On the android phone, the \href{http://developer.android.com/reference/android/net/wifi/WifiInfo.html}{WifiInfo} class has the data about the WiFi status.
The data from two functions in this class are used to estimate the connectivity state.
The fuctions:
\begin{itemize}
 \item \emph{\href{http://developer.android.com/reference/android/net/wifi/WifiInfo.html\#getSupplicantState()}{Supplicant State}} This function returns the connectivity state of the WiFi connection, i.e Connected, not connecting, authenticating etc.
 \item \emph{\href{http://developer.android.com/reference/android/net/wifi/WifiInfo.html\#getRssi()}{Signal strength}} Information about quality of the wifi connection to the accesspoint. The signal strength is the not normalised, so the kalman filter is reinitialised every time the app is restarted.
\end{itemize}

\section{The Equations}
The kalman filter works by estimating the next RSSI value and when this number is within a set threshold the connectivity state can be accurately identified.

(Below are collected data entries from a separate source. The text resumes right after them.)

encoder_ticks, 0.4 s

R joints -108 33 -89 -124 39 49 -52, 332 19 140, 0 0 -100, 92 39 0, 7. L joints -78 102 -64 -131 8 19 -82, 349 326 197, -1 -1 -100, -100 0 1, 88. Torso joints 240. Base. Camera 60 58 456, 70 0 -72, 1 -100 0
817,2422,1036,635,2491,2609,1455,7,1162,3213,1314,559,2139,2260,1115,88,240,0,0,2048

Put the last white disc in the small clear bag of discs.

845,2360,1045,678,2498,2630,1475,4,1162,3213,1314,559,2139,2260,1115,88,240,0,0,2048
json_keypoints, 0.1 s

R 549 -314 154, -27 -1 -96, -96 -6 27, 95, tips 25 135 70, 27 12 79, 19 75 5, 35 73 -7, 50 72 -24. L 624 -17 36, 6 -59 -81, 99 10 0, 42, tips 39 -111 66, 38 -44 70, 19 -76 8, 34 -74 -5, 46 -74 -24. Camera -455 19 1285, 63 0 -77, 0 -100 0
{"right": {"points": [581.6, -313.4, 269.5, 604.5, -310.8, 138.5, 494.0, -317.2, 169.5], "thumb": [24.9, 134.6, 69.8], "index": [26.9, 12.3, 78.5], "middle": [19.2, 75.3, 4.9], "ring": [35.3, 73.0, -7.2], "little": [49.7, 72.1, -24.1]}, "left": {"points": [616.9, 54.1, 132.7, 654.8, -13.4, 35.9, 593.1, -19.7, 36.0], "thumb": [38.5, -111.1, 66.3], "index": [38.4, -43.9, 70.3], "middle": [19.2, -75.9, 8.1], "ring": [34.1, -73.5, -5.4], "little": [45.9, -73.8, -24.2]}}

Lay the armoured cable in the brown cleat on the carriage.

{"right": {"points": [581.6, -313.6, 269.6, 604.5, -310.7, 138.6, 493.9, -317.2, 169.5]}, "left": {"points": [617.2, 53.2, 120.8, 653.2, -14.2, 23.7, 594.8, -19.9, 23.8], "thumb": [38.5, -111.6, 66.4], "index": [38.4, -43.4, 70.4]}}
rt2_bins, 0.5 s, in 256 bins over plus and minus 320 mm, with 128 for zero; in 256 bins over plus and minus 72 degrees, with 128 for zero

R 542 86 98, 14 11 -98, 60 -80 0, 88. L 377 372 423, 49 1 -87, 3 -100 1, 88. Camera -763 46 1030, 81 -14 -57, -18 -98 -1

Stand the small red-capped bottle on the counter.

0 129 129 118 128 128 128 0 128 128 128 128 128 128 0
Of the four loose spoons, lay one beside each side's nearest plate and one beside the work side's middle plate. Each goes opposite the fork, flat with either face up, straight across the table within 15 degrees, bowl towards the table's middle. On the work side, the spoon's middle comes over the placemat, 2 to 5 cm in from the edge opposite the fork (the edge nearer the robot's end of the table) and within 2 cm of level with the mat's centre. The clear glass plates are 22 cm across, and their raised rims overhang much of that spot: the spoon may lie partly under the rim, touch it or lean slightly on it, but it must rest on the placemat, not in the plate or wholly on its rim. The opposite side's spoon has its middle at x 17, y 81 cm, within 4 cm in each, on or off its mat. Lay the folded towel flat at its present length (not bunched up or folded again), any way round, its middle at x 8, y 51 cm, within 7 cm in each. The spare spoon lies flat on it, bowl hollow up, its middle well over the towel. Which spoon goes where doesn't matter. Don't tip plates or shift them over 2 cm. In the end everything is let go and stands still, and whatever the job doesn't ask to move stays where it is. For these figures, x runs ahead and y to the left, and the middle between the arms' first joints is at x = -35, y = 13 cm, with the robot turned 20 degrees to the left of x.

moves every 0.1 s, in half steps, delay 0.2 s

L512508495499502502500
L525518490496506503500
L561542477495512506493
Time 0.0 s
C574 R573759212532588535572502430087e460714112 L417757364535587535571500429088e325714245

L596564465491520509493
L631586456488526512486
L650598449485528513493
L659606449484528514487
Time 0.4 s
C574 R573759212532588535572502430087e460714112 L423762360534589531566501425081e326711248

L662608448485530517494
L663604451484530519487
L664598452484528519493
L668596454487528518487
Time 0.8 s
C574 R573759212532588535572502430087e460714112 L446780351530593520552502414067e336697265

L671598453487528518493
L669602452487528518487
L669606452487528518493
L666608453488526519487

The kalman filter estimates the RSSI of the WiFi signal, and a proof of concept implementaion is available in the file ``recordedvaluse.ods/xls''. The implementation is going to be used to explain the logic used for the kalman filter by columns:

\begin{description}
 \item [G, Estimated RSSI]: This column is the prior estimate of the RSSI, it is represented by $x^-_k$ 
 \item [H, Estimated Co-variance]: This is the prior estimate of the Covariance of the Kalman Filter represented by $P^-_k$
 \item [I, Kalman Gain]: This is the kalman gain for the current state, represented by $K_k$
 \item [J, RSSI Estimate]: This is the current estimate of the RSSI, represented by $\hat{x}_k$
 \item [K, Covariance Change]: This is the current estimate of the covariance, represented $P_k$
\end{description}

Some additional values are required to implement the Kalman filter, the running mean and standard deviation for the distribution usling Welford's algorithm:
\begin{description}
 \item [D, mean]: The mean for the RSSI values, represented by $ m_k$
 \item [E, Ss]: Sum of squares of the values, represented by $ s_k$
 \item [F, Variance]: The variance for the RSSI values at the current reading, represented by $R$
 \item [A, RSSI Value]: The input RSSI value, represented by $z_k$
 \item [B, Wifi Status]: The current status of the wifi connection for the device,
 \item ['k']: The current row is represented by `$k$' and the previous row by `$k-1$' or `$^-_k$'
\end{description}

There are two constants that the filter needs:
\begin{itemize}
 \item $Q$, the learning rate for the filter
 \item $T_T$, the threshold above which prediction of connection state will not be possible
\end{itemize}

Using the above information, the WiFi connectivity status of the device can be estimated as follows:
Find the current mean and the sum of squares:
\[m_k = m_{k-1}+ (z_k - m_{k-1})k \]
\[s_k = s_{k-1}+ (z_k - m_{k-1})*(x_k-m_k) \]

use the above values to find the variance $R$(column F)
\[R = s_k/(k-1) \]

Use the variance to estimate the kalman gain $K_k$(column I) for state $k$,
\[K_k = \frac{P^-_k}{P^-_k+R}  \]

now use this to estimate the current RSSI value
\[\hat{x}_k = x^-_k + K_k(z_k - x^-_k) \]

and update the co-variance: 
\[P_k = (1-K_k)P^-_k \]

use this to check the next state:
\[x^-_k = \hat{x}_k \]

and use the constant $Q$ to update the estimated co-variance
\[P^-_k = P_{k-1}+Q \]



\section{Algorithm}
\begin{algorithm}[H]
 \SetAlgoLined
 \KwData{Supplicant State, Wifi Signal Strength}
 \KwResult{Jammed or Not}
 set $Q = 60$\;
 set $k=1$\;
 set $m_k = z_k$\;
 set $s_k = 0$\;
 set $x^-_k= 0$\;
 set $P^-_k =1 $\;
 calculate  $R$\;
 estimate kalman gain $K_k$\;
 estimate RSSI $\hat{x}_k$
 \While{app running}{
  set $x^-_k = \hat{x}_k$\;
  set $P^-_k = P_{k-1}+Q$\;
  set $k=k+1$\;
  update $m_k, s_k$\;
  find $R_k$\;
  estimate $K_k$ and $\hat{x}_k$\;
  update covariance $P_k$\;
  \eIf{$(z_k - \hat{x}_k) <T_T$} {
    \eIf{Wifi not connected?} {
      alert user to jamming\;
      }{
      do nothing;
      }
    }{
    jamming detection not possible;
    }
  }
\end{algorithm}

\end{document}